Par déclaration du 26 septembre 2025, la SAS [1] a interjeté appel de ladite ordonnance sauf en ce qu'elle a rejeté la demande de provision de la SAS [1] et l'a condamné aux dépens.
Aux termes de ses dernières conclusions notifiées par RPVA le 13 février 2026, auxquelles il est expressément renvoyé pour un exposé complet de ses moyens et prétentions, la SAS [1], appelante, demande à la cour de : Vu les articles 73 et suivants, les articles 31, 32, 122, 123, 124, 138 à 142, 700 et 835 du code de procédure civile et les articles L.455-1 et L.455-1-1 du code de la sécurité sociale, - Déclarer recevable son appel, - Infirmer l'ordonnance en ce que le juge des référés : * s'est déclaré compétent pour connaître du litige, * a rejeté la fin de non-recevoir soulevée par le défendeur, * a rejeté la condamnation sous astreinte de M. [C] [K] à communiquer à la SAS [1] le procès-verbal relatant l'accident de la circulation du 24 février 2023, * a ordonné une mesure d'expertise médicale judiciaire au bénéfice de M. [C] [K], * a commis pour y procéder M. [E] [W], expert inscrit sur la liste de la cour d'appel de Nîmes, * a dit que l'expert aura pour mission : Après avoir recueilli les renseignements nécessaires sur l'identité de la victime et sa situation, les conditions de son activité professionnelle, son niveau scolaire s'il s'agit d'un enfant ou d'un étudiant, son statut et/ou sa formation s'il s'agit d'un demandeur d'emploi, son mode de vie antérieure à l'accident et sa situation actuelle ; 1.

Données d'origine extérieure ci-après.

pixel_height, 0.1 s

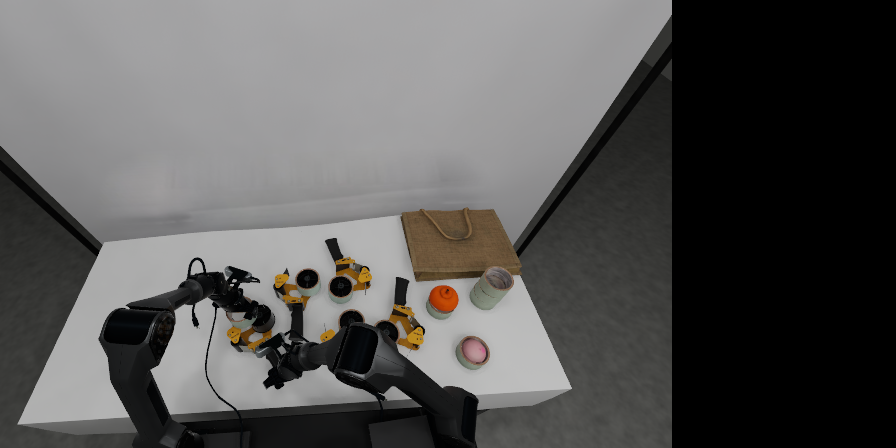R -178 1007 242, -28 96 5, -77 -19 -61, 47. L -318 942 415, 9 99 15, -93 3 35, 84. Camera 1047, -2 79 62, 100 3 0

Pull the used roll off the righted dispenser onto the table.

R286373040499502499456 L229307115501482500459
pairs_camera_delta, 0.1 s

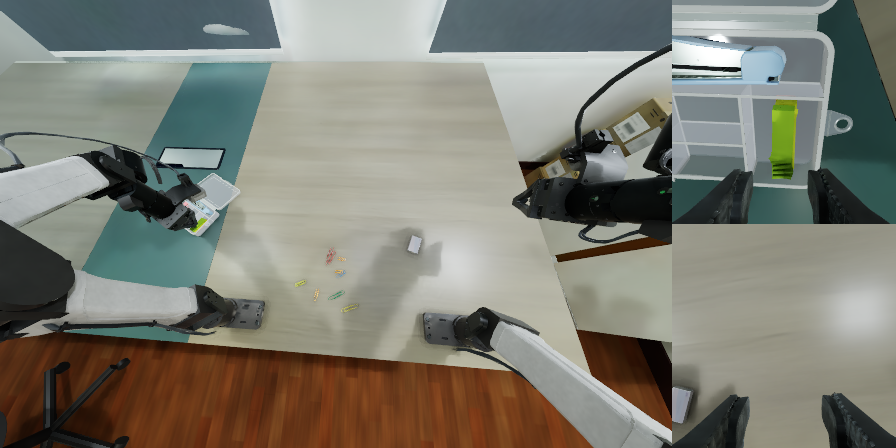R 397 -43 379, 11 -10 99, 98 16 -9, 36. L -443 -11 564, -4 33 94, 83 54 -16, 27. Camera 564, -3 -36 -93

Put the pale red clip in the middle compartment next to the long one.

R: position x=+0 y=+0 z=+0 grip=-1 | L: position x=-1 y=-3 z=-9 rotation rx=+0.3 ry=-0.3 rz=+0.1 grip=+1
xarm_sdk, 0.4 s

A partir des déclarations de la victime, au besoin de ses proches et de tout sachant, et des documents médicaux fournis (certificat médical initial, certificats de prolongation et de consolidation, certificats médicaux, tous comptes-rendus de soins, d'intervention, d'opérations et d'examens, résultats d'analyses...) décrire en détail les lésions initiales et les modalités de traitement, en précisant le cas échéant, les durées exactes d'hospitalisation et, pour chaque période d'hospitalisation, le nom de l'établissement, les services concernés et la nature des soins, * a rappelé qu'à défaut d'obtenir la remise des pièces qui lui sont nécessaires l'expert pourra être autorisé par le juge chargé du contrôle des expertises à déposer son rapport en l'état , que toutefois, il pourra se faire communiquer directement, avec l'accord de la victime ou de ses ayants-droits par tous tiers : médecins, personnels paramédicaux, établissements hospitaliers et de soins, toutes pièces médicales qui ne lui auraient pas été transmises par les parties et dont la production lui paraîtra nécessaire, * a dit que l'expert devra s'assurer, à chaque réunion d'expertise, de la communication aux parties des pièces qui lui ont été remises, dans un délai permettant leur étude conformément au principe de contradiction, que les documents d'imagerie médicale pertinents seront analysés de façon contradictoire lors des réunions d'expertise et que les pièces seront numérotées en continu et accompagnées d'un bordereau récapitulatif, 2.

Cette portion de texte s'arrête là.